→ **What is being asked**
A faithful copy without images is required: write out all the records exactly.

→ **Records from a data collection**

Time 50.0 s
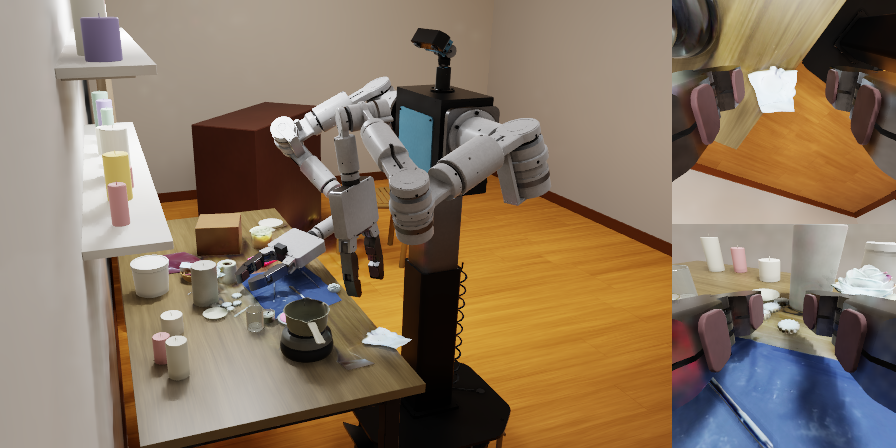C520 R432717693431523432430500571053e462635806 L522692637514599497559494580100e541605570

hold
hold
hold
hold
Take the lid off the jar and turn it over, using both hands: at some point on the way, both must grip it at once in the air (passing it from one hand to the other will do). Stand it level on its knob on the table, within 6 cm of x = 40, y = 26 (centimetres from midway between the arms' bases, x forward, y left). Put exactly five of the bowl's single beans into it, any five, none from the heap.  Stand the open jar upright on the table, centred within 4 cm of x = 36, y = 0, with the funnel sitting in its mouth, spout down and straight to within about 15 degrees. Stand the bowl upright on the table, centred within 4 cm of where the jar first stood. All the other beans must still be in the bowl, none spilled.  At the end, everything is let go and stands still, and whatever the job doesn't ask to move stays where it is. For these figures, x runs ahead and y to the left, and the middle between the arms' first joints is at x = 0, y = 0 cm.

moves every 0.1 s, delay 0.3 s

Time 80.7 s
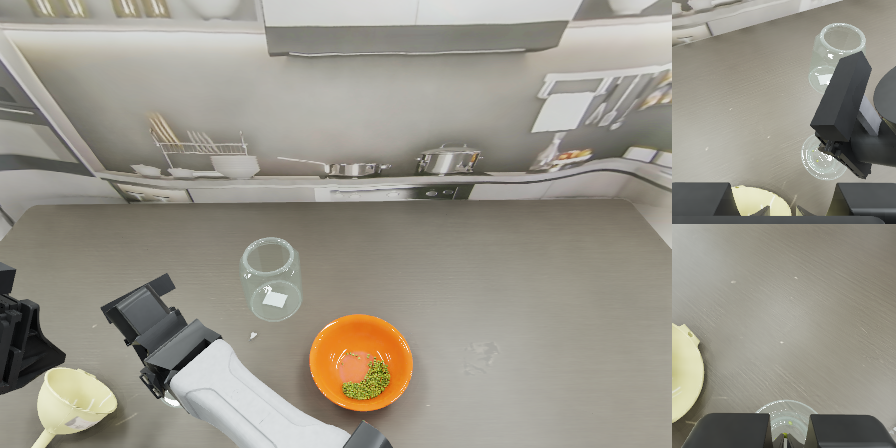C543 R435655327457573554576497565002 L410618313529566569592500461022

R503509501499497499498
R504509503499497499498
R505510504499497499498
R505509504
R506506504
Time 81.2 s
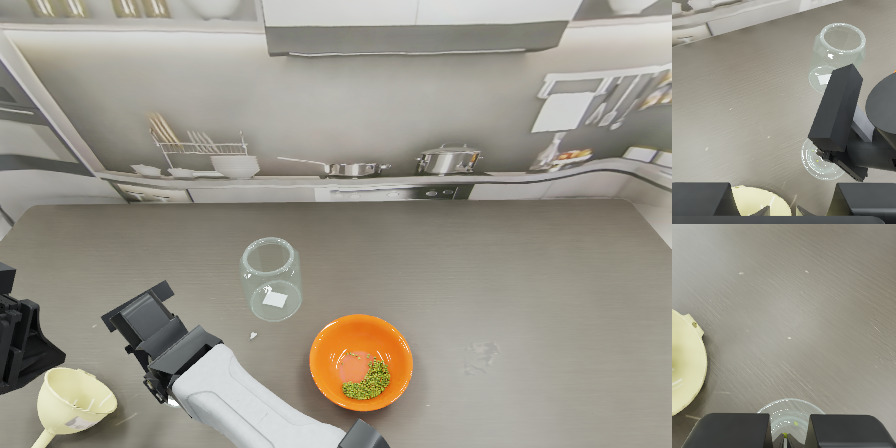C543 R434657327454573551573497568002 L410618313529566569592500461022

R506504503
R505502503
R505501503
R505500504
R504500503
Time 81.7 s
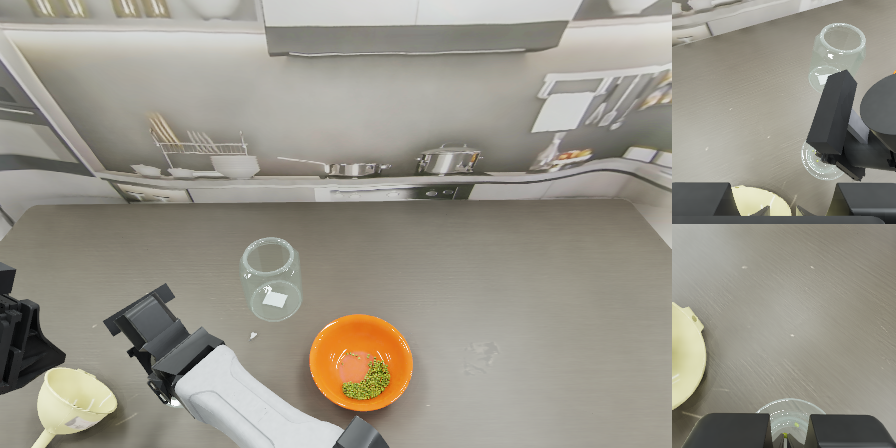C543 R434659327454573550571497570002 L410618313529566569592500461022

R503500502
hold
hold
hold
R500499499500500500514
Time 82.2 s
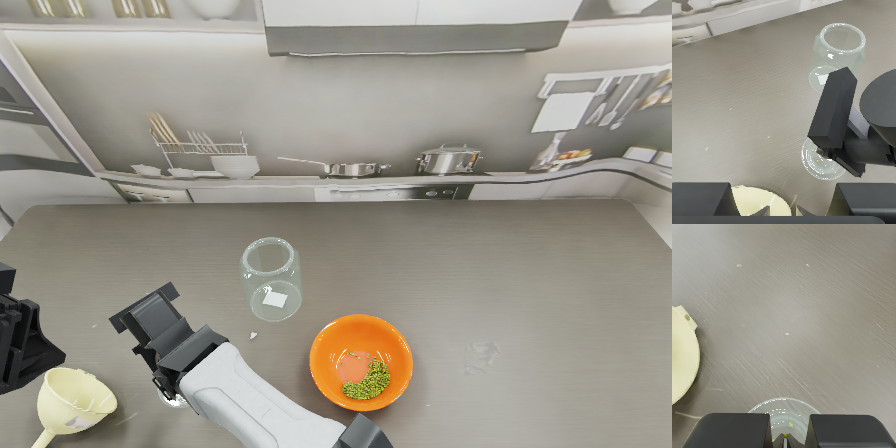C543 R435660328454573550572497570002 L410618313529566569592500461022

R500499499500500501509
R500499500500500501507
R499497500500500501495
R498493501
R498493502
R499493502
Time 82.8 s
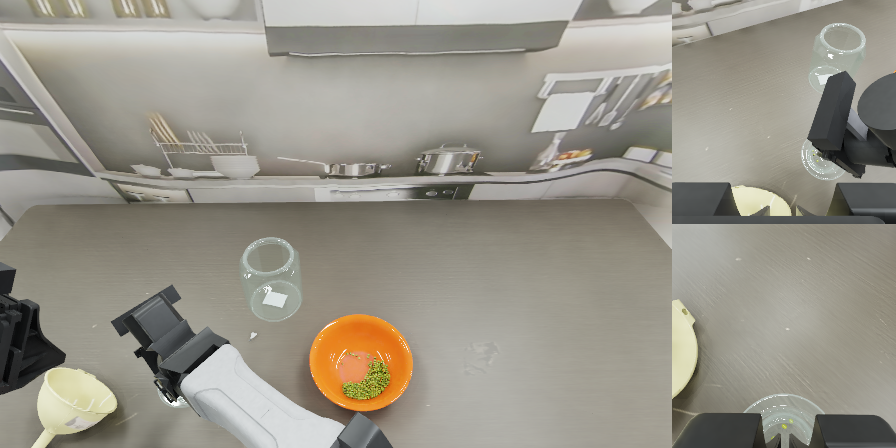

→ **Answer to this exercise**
Time 50.0 s
C520 R432717693431523432430500571053e462635806 L522692637514599497559494580100e541605570

hold
hold
hold
hold
Take the lid off the jar and turn it over, using both hands: at some point on the way, both must grip it at once in the air (passing it from one hand to the other will do). Stand it level on its knob on the table, within 6 cm of x = 40, y = 26 (centimetres from midway between the arms' bases, x forward, y left). Put exactly five of the bowl's single beans into it, any five, none from the heap.  Stand the open jar upright on the table, centred within 4 cm of x = 36, y = 0, with the funnel sitting in its mouth, spout down and straight to within about 15 degrees. Stand the bowl upright on the table, centred within 4 cm of where the jar first stood. All the other beans must still be in the bowl, none spilled.  At the end, everything is let go and stands still, and whatever the job doesn't ask to move stays where it is. For these figures, x runs ahead and y to the left, and the middle between the arms' first joints is at x = 0, y = 0 cm.

moves every 0.1 s, delay 0.3 s

Time 80.7 s
C543 R435655327457573554576497565002 L410618313529566569592500461022

R503509501499497499498
R504509503499497499498
R505510504499497499498
R505509504
R506506504
Time 81.2 s
C543 R434657327454573551573497568002 L410618313529566569592500461022

R506504503
R505502503
R505501503
R505500504
R504500503
Time 81.7 s
C543 R434659327454573550571497570002 L410618313529566569592500461022

R503500502
hold
hold
hold
R500499499500500500514
Time 82.2 s
C543 R435660328454573550572497570002 L410618313529566569592500461022

R500499499500500501509
R500499500500500501507
R499497500500500501495
R498493501
R498493502
R499493502
Time 82.8 s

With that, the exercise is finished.